3. IL&FS defaults dominated the third quarter
The third quarter was dominated by the accentuation of the trade war and a worsening of the BREXIT climate. One of the big emerging markets to plunge into a crisis during this period was Turkey which saw its currency crashing after the US threatened sanctions on Turkey. Meanwhile, it also became evident that Iranian oil supply would be cut off from the global oil market due to US sanctions and that would create a huge supply shortfall. The third quarter laid the foundation of a huge rally in Brent Crude prices. But the biggest event was the IL&FS default which triggered a mini crisis in the Indian financial market. As IL&FS gradually imploded, it became clear that the infrastructure financer would default on most of its $12 billion worth of outstanding loans. This triggered a sell-off in most of the NBFCs and banks that had an exposure to IL&FS. This period was also marked by the sharp rise in bond yields and a fall in the INR. After a long gap, the RBI also raised rates in two tranches by 25 basis points each in June and August.

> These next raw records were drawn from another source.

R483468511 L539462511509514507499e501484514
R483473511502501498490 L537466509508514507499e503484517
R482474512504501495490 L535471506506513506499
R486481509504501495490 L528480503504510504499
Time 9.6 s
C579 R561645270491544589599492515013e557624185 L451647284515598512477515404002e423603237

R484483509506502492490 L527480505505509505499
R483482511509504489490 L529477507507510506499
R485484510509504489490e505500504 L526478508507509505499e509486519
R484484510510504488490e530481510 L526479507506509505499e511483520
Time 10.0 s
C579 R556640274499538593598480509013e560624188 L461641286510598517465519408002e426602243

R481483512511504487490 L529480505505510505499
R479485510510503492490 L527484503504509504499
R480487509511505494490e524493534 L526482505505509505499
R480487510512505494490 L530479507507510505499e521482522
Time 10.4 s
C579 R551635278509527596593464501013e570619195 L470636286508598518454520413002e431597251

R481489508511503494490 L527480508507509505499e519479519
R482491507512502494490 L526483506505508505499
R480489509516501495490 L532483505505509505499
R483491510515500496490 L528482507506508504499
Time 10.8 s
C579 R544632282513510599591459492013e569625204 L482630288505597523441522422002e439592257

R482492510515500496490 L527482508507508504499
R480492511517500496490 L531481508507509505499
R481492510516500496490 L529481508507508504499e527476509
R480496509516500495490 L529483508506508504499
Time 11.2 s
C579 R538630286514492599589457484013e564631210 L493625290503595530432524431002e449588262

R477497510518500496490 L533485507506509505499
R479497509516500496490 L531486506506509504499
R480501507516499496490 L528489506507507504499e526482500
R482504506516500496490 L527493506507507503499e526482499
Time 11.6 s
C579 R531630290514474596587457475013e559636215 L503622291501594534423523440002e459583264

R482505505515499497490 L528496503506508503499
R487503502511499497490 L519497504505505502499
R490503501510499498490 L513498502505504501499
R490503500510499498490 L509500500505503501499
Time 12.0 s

4. Fourth quarter was all about macros and corporate governance
The last quarter has been an action packed quarter. Brent Crude peaked at $86/bbl and 10-year bond yields surged to 8.3% even as the INR weakened beyond the 75/$ mark. Interestingly, all the 3 macros had substantially improved to pre-crisis levels by December leaving the economy in a much better shape. The US sanctions on Iran were substantially diluted due to global pressures and that led to Brent Crude prices plummeting by nearly 35% from peak levels in a span of less than 2 months. The big shift came on the corporate governance front. The CEOs of Yes Bank, ICICI Bank and Axis Bank were denied an extension even as Kotak Bank continues its fight to let the promoters retain their stake. This is likely to be the one big space to watch out for in 2019.
Undoubtedly, the year 2019 will be dominated by the general elections mood, especially after the big perception shift post the 3 assembly losses. That is likely to drive sentiments in the market in 2019!